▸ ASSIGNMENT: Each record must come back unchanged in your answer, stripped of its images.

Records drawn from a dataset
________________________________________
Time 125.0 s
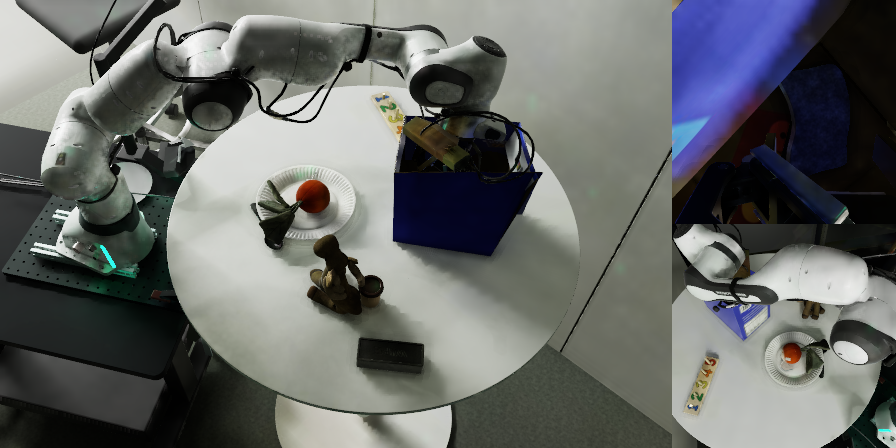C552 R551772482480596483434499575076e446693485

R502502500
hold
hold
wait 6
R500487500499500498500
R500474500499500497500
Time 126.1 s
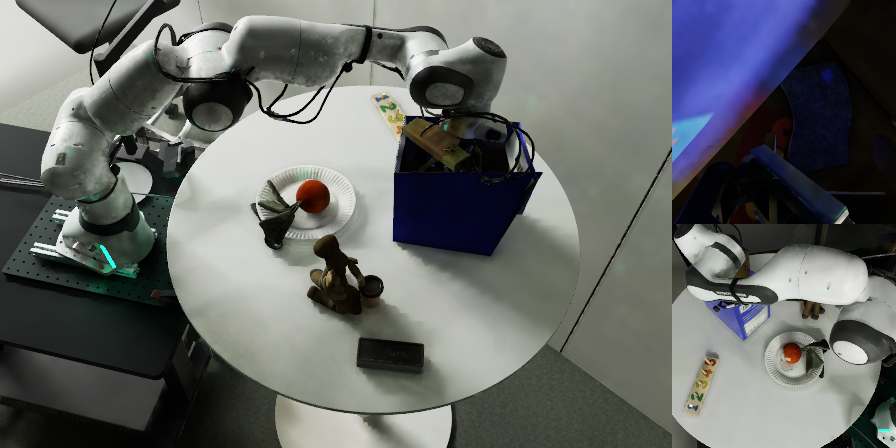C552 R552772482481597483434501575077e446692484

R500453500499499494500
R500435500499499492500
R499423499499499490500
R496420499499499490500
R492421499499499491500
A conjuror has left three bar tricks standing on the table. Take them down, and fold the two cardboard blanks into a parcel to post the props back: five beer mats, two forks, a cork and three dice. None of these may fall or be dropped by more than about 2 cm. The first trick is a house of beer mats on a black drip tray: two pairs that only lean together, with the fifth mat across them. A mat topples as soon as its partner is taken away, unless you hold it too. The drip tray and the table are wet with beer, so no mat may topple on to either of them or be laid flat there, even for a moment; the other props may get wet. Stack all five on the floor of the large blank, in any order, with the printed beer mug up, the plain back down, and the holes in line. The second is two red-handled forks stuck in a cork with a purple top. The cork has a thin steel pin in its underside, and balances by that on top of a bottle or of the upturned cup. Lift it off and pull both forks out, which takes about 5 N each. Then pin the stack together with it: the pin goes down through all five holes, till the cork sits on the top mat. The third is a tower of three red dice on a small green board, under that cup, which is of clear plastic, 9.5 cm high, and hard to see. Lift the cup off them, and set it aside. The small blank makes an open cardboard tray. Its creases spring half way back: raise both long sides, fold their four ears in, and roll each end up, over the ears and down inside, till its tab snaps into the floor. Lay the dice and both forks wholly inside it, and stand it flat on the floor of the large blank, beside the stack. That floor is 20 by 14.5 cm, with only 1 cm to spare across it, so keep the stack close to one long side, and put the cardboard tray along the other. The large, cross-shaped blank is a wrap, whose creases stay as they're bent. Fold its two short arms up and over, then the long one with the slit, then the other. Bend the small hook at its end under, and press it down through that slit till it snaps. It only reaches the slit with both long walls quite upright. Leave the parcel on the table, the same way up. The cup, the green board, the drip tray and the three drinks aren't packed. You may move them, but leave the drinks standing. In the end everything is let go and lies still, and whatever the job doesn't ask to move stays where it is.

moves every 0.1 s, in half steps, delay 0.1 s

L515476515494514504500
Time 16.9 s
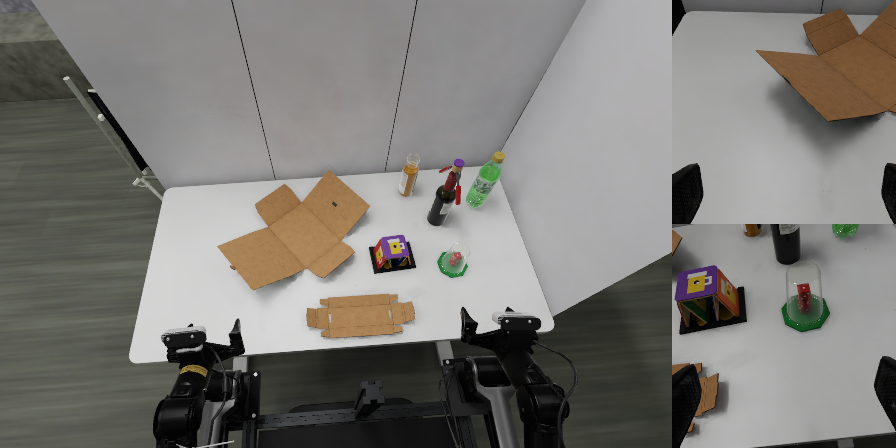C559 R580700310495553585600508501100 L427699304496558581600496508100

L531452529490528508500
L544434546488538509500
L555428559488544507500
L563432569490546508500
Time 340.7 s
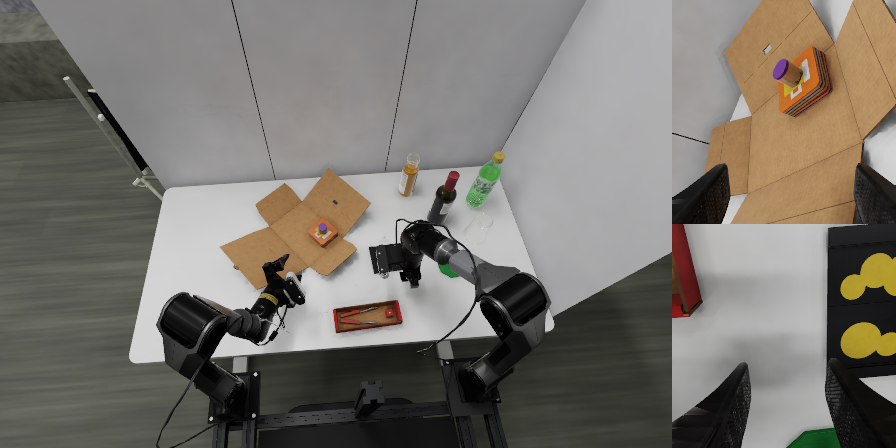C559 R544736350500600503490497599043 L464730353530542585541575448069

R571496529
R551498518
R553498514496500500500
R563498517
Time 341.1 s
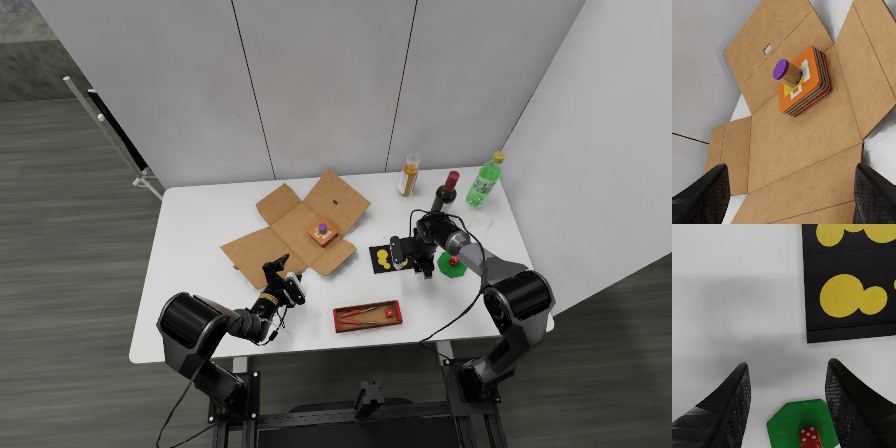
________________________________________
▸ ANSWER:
Time 125.0 s
C552 R551772482480596483434499575076e446693485

R502502500
hold
hold
wait 6
R500487500499500498500
R500474500499500497500
Time 126.1 s
C552 R552772482481597483434501575077e446692484

R500453500499499494500
R500435500499499492500
R499423499499499490500
R496420499499499490500
R492421499499499491500
A conjuror has left three bar tricks standing on the table. Take them down, and fold the two cardboard blanks into a parcel to post the props back: five beer mats, two forks, a cork and three dice. None of these may fall or be dropped by more than about 2 cm. The first trick is a house of beer mats on a black drip tray: two pairs that only lean together, with the fifth mat across them. A mat topples as soon as its partner is taken away, unless you hold it too. The drip tray and the table are wet with beer, so no mat may topple on to either of them or be laid flat there, even for a moment; the other props may get wet. Stack all five on the floor of the large blank, in any order, with the printed beer mug up, the plain back down, and the holes in line. The second is two red-handled forks stuck in a cork with a purple top. The cork has a thin steel pin in its underside, and balances by that on top of a bottle or of the upturned cup. Lift it off and pull both forks out, which takes about 5 N each. Then pin the stack together with it: the pin goes down through all five holes, till the cork sits on the top mat. The third is a tower of three red dice on a small green board, under that cup, which is of clear plastic, 9.5 cm high, and hard to see. Lift the cup off them, and set it aside. The small blank makes an open cardboard tray. Its creases spring half way back: raise both long sides, fold their four ears in, and roll each end up, over the ears and down inside, till its tab snaps into the floor. Lay the dice and both forks wholly inside it, and stand it flat on the floor of the large blank, beside the stack. That floor is 20 by 14.5 cm, with only 1 cm to spare across it, so keep the stack close to one long side, and put the cardboard tray along the other. The large, cross-shaped blank is a wrap, whose creases stay as they're bent. Fold its two short arms up and over, then the long one with the slit, then the other. Bend the small hook at its end under, and press it down through that slit till it snaps. It only reaches the slit with both long walls quite upright. Leave the parcel on the table, the same way up. The cup, the green board, the drip tray and the three drinks aren't packed. You may move them, but leave the drinks standing. In the end everything is let go and lies still, and whatever the job doesn't ask to move stays where it is.

moves every 0.1 s, in half steps, delay 0.1 s

L515476515494514504500
Time 16.9 s
C559 R580700310495553585600508501100 L427699304496558581600496508100

L531452529490528508500
L544434546488538509500
L555428559488544507500
L563432569490546508500
Time 340.7 s
C559 R544736350500600503490497599043 L464730353530542585541575448069

R571496529
R551498518
R553498514496500500500
R563498517
Time 341.1 s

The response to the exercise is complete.